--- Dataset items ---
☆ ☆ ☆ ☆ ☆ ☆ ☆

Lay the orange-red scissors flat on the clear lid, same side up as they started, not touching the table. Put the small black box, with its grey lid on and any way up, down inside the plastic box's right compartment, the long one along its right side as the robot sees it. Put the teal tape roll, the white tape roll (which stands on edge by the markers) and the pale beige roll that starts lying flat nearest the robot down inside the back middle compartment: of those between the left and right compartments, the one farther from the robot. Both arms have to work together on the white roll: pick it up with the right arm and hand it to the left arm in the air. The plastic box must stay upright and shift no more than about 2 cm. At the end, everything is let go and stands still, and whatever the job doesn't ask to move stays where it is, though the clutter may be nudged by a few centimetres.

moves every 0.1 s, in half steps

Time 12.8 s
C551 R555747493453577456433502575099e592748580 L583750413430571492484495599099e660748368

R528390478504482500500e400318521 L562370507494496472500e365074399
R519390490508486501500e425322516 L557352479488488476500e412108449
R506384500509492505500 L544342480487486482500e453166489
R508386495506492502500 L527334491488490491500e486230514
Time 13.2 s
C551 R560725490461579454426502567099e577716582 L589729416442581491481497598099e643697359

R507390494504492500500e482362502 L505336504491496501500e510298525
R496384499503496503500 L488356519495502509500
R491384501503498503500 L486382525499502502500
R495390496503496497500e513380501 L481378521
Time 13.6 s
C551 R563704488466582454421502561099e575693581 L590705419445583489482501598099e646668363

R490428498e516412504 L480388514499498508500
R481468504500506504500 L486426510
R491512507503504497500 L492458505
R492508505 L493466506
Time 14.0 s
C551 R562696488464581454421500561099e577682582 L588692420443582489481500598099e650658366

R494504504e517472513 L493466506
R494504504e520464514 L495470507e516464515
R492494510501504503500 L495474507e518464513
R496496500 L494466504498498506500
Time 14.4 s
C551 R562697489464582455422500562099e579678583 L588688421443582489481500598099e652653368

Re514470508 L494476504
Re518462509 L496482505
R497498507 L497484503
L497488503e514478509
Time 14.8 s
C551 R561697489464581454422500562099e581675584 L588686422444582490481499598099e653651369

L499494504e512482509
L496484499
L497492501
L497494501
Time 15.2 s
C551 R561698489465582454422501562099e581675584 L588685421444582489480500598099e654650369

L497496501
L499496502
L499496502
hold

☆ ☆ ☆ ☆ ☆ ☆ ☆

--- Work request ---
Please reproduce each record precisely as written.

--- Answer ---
Lay the orange-red scissors flat on the clear lid, same side up as they started, not touching the table. Put the small black box, with its grey lid on and any way up, down inside the plastic box's right compartment, the long one along its right side as the robot sees it. Put the teal tape roll, the white tape roll (which stands on edge by the markers) and the pale beige roll that starts lying flat nearest the robot down inside the back middle compartment: of those between the left and right compartments, the one farther from the robot. Both arms have to work together on the white roll: pick it up with the right arm and hand it to the left arm in the air. The plastic box must stay upright and shift no more than about 2 cm. At the end, everything is let go and stands still, and whatever the job doesn't ask to move stays where it is, though the clutter may be nudged by a few centimetres.

moves every 0.1 s, in half steps

Time 12.8 s
C551 R555747493453577456433502575099e592748580 L583750413430571492484495599099e660748368

R528390478504482500500e400318521 L562370507494496472500e365074399
R519390490508486501500e425322516 L557352479488488476500e412108449
R506384500509492505500 L544342480487486482500e453166489
R508386495506492502500 L527334491488490491500e486230514
Time 13.2 s
C551 R560725490461579454426502567099e577716582 L589729416442581491481497598099e643697359

R507390494504492500500e482362502 L505336504491496501500e510298525
R496384499503496503500 L488356519495502509500
R491384501503498503500 L486382525499502502500
R495390496503496497500e513380501 L481378521
Time 13.6 s
C551 R563704488466582454421502561099e575693581 L590705419445583489482501598099e646668363

R490428498e516412504 L480388514499498508500
R481468504500506504500 L486426510
R491512507503504497500 L492458505
R492508505 L493466506
Time 14.0 s
C551 R562696488464581454421500561099e577682582 L588692420443582489481500598099e650658366

R494504504e517472513 L493466506
R494504504e520464514 L495470507e516464515
R492494510501504503500 L495474507e518464513
R496496500 L494466504498498506500
Time 14.4 s
C551 R562697489464582455422500562099e579678583 L588688421443582489481500598099e652653368

Re514470508 L494476504
Re518462509 L496482505
R497498507 L497484503
L497488503e514478509
Time 14.8 s
C551 R561697489464581454422500562099e581675584 L588686422444582490481499598099e653651369

L499494504e512482509
L496484499
L497492501
L497494501
Time 15.2 s
C551 R561698489465582454422501562099e581675584 L588685421444582489480500598099e654650369

L497496501
L499496502
L499496502
hold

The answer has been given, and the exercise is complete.